FTP
The FTP connector provides Apache Pekko Stream sources to connect to FTP, FTPs and SFTP servers. Currently, two kinds of sources are provided:
- one for browsing or traversing the server recursively and,
- another for retrieving files as a stream of bytes.

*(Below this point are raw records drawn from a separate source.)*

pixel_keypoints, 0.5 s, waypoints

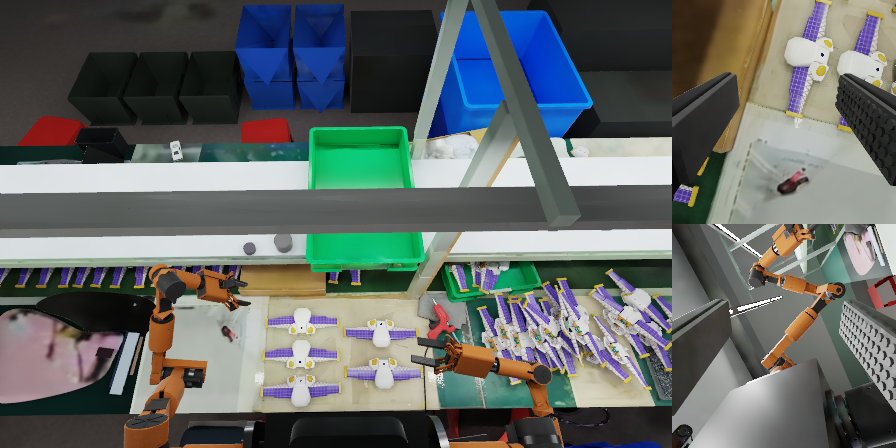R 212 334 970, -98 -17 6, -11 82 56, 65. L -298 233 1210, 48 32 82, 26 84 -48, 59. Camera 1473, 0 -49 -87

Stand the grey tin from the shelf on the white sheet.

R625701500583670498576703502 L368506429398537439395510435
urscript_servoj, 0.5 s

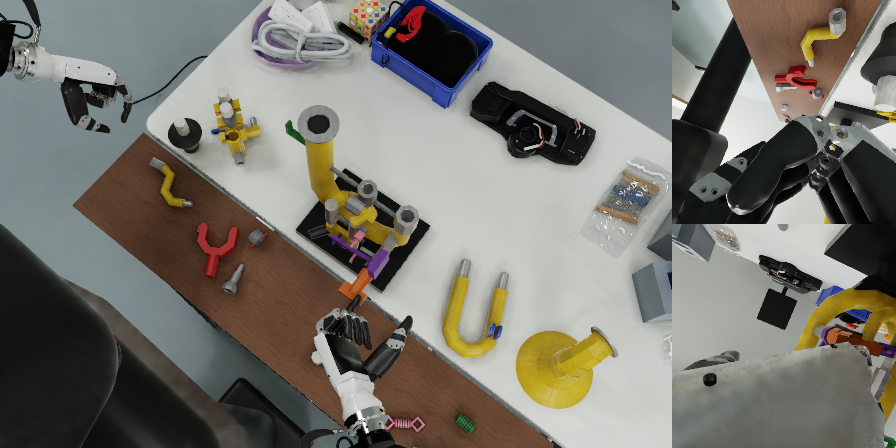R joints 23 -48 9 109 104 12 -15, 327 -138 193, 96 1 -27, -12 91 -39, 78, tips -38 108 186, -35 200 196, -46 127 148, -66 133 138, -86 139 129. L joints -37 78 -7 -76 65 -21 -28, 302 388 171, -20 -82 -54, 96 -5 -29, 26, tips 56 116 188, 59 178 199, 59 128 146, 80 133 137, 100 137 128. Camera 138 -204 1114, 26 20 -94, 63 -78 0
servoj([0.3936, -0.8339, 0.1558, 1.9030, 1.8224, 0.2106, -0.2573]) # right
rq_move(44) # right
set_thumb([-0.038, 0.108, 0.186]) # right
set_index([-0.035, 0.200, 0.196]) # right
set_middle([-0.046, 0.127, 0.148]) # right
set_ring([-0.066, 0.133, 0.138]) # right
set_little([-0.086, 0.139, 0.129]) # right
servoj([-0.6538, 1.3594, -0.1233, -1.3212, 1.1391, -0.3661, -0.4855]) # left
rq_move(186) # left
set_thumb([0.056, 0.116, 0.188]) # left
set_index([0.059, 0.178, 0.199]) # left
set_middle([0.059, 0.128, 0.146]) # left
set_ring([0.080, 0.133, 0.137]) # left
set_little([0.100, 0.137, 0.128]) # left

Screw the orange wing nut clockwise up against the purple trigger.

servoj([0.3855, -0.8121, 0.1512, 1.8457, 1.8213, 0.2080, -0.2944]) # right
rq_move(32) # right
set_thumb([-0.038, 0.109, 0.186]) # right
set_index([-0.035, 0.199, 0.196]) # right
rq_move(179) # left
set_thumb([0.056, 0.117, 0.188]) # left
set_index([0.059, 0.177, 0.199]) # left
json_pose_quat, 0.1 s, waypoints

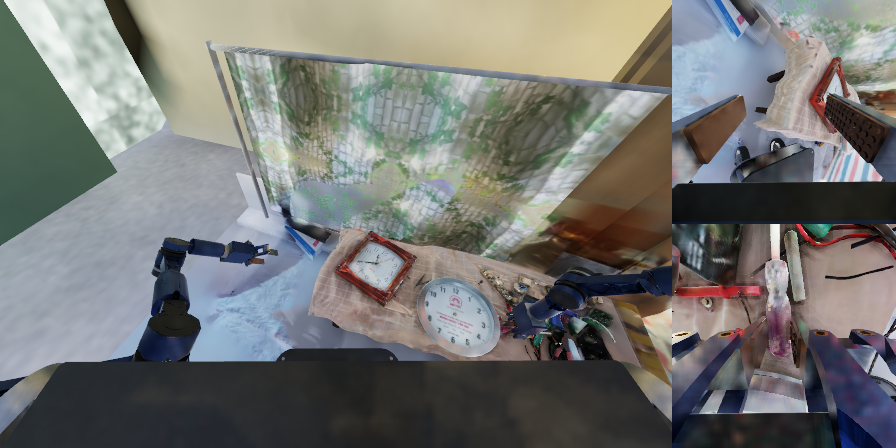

Project Info: Apache Pekko Connectors FTP | |
---|---|
Artifact | org.apache.pekko
pekko-connectors-ftp
1.0.2
|
JDK versions | OpenJDK 8 OpenJDK 11 OpenJDK 17 |
Scala versions | 2.13.14, 2.12.20, 3.3.3 |
JPMS module name | pekko.stream.connectors.ftp |
License | |
API documentation | |
Forums | |
Release notes | GitHub releases |
Issues | Github issues |
Sources | https://github.com/apache/pekko-connectors |
Artifacts
- sbt
val PekkoVersion = "1.0.3" libraryDependencies ++= Seq( "org.apache.pekko" %% "pekko-connectors-ftp" % "1.0.2", "org.apache.pekko" %% "pekko-stream" % PekkoVersion )
- Maven
<properties> <pekko.version>1.0.3</pekko.version> <scala.binary.version>2.13</scala.binary.version> </properties> <dependencies> <dependency> <groupId>org.apache.pekko</groupId> <artifactId>pekko-connectors-ftp_${scala.binary.version}</artifactId> <version>1.0.2</version> </dependency> <dependency> <groupId>org.apache.pekko</groupId> <artifactId>pekko-stream_${scala.binary.version}</artifactId> <version>${pekko.version}</version> </dependency> </dependencies>
- Gradle
def versions = [ PekkoVersion: "1.0.3", ScalaBinary: "2.13" ] dependencies { implementation "org.apache.pekko:pekko-connectors-ftp_${versions.ScalaBinary}:1.0.2" implementation "org.apache.pekko:pekko-stream_${versions.ScalaBinary}:${versions.PekkoVersion}" }
The table below shows direct dependencies of this module and the second tab shows all libraries it depends on transitively.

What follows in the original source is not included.